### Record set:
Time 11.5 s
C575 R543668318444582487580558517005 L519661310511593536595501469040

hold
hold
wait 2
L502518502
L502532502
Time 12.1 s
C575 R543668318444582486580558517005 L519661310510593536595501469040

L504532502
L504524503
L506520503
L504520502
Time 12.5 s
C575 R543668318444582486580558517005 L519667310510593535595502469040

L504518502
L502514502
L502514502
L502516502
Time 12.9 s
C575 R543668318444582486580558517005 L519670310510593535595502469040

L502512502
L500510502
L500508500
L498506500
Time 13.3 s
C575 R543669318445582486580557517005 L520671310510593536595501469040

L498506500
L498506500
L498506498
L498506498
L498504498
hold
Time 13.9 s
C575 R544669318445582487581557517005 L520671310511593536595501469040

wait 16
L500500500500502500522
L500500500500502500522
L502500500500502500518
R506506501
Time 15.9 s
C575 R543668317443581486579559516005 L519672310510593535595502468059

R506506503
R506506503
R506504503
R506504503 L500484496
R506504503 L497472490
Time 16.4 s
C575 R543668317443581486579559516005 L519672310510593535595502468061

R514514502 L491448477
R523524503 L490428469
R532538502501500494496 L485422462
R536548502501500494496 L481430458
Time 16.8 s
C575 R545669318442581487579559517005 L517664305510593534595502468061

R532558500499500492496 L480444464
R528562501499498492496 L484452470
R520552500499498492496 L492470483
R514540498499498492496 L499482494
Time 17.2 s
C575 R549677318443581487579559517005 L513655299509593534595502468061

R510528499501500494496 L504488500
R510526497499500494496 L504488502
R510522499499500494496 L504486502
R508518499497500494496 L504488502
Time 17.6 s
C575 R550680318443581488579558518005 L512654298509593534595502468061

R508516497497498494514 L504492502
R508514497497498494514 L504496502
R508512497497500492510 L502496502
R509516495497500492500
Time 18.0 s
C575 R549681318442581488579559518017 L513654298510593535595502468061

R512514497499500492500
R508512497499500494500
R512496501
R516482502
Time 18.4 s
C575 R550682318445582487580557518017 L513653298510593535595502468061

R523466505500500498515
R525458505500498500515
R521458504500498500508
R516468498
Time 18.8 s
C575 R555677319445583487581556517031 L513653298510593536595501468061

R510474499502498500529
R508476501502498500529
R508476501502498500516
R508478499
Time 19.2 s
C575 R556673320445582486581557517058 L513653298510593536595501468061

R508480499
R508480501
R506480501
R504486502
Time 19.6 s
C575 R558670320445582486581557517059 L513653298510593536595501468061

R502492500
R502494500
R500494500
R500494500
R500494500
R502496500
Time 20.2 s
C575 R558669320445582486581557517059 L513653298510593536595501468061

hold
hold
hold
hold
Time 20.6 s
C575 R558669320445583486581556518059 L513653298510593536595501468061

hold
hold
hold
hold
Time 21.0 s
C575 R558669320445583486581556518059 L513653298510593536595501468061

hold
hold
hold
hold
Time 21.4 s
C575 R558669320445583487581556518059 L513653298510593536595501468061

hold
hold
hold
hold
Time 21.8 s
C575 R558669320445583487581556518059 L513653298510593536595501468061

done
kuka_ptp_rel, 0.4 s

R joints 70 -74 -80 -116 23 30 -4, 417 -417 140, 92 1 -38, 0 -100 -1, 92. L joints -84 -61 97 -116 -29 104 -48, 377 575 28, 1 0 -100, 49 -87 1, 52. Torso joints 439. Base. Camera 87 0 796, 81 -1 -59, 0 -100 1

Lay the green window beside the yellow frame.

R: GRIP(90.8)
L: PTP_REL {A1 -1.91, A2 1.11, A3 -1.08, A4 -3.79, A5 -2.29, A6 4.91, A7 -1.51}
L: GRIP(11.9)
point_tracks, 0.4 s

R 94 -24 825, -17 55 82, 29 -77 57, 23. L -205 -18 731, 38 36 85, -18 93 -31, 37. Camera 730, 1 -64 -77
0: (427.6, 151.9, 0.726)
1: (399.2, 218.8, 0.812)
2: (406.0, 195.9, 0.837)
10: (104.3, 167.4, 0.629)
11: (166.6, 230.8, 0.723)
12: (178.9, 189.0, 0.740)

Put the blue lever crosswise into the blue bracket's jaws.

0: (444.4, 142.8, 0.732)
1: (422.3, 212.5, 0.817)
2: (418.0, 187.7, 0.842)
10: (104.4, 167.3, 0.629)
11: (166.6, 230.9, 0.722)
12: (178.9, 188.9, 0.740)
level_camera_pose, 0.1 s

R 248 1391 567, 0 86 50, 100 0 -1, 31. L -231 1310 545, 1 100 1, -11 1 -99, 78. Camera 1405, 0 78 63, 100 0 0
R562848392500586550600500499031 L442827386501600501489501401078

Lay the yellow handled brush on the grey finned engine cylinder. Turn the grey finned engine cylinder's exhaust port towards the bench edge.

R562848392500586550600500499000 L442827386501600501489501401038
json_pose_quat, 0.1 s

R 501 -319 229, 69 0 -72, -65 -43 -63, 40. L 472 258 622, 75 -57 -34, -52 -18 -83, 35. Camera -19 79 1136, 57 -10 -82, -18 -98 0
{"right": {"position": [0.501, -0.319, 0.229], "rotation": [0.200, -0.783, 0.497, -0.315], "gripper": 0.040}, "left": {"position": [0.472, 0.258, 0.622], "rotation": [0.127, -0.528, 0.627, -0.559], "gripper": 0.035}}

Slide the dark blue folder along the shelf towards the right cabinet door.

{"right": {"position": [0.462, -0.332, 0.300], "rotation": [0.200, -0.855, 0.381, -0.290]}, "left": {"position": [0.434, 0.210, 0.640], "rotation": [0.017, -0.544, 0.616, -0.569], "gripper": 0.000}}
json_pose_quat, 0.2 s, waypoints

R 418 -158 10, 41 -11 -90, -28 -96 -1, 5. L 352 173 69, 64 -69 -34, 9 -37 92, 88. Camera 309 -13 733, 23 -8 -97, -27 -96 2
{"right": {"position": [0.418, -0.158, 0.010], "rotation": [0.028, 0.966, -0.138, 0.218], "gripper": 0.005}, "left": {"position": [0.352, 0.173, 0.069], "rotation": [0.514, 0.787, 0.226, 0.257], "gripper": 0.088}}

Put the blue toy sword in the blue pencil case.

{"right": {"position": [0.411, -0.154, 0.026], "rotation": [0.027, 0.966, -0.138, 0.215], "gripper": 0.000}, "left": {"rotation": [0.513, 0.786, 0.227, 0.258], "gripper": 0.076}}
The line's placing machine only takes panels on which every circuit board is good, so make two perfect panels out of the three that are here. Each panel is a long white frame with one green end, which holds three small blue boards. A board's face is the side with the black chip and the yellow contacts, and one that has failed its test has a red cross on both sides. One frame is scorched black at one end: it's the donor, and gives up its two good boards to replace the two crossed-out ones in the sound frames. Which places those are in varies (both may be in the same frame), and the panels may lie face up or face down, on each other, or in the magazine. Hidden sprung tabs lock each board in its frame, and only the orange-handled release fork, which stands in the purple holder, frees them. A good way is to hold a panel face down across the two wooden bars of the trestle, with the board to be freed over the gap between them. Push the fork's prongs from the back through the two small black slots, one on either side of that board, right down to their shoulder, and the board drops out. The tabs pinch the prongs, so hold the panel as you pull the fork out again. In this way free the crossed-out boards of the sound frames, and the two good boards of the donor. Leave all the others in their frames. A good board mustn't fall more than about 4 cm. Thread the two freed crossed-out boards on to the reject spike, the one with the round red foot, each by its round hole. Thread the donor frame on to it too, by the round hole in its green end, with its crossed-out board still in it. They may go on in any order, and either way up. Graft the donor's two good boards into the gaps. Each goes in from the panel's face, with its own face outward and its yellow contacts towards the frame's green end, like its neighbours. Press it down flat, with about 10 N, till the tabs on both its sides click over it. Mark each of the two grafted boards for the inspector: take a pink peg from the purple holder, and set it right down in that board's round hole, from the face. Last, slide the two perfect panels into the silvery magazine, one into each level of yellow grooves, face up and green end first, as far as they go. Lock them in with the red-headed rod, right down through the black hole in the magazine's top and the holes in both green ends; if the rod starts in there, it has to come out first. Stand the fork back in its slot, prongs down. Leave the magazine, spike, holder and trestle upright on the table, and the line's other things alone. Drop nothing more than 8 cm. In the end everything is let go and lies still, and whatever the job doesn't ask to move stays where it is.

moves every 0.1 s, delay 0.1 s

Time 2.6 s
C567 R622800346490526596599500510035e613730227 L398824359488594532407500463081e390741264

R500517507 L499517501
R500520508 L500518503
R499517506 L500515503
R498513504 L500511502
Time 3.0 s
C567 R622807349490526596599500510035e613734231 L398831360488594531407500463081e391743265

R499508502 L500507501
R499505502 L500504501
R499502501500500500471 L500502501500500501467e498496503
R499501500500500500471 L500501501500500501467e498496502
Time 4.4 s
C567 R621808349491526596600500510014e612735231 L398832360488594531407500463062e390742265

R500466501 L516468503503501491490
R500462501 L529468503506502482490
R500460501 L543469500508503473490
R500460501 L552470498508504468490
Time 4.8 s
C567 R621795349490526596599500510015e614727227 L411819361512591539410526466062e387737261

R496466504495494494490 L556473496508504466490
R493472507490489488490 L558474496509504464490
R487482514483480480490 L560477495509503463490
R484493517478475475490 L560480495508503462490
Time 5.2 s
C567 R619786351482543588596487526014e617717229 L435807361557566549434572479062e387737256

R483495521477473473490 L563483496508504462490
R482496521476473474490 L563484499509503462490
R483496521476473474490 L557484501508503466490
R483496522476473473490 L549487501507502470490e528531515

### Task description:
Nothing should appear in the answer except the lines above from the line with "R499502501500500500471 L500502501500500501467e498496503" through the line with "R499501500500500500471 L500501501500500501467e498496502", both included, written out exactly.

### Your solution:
R499502501500500500471 L500502501500500501467e498496503
R499501500500500500471 L500501501500500501467e498496502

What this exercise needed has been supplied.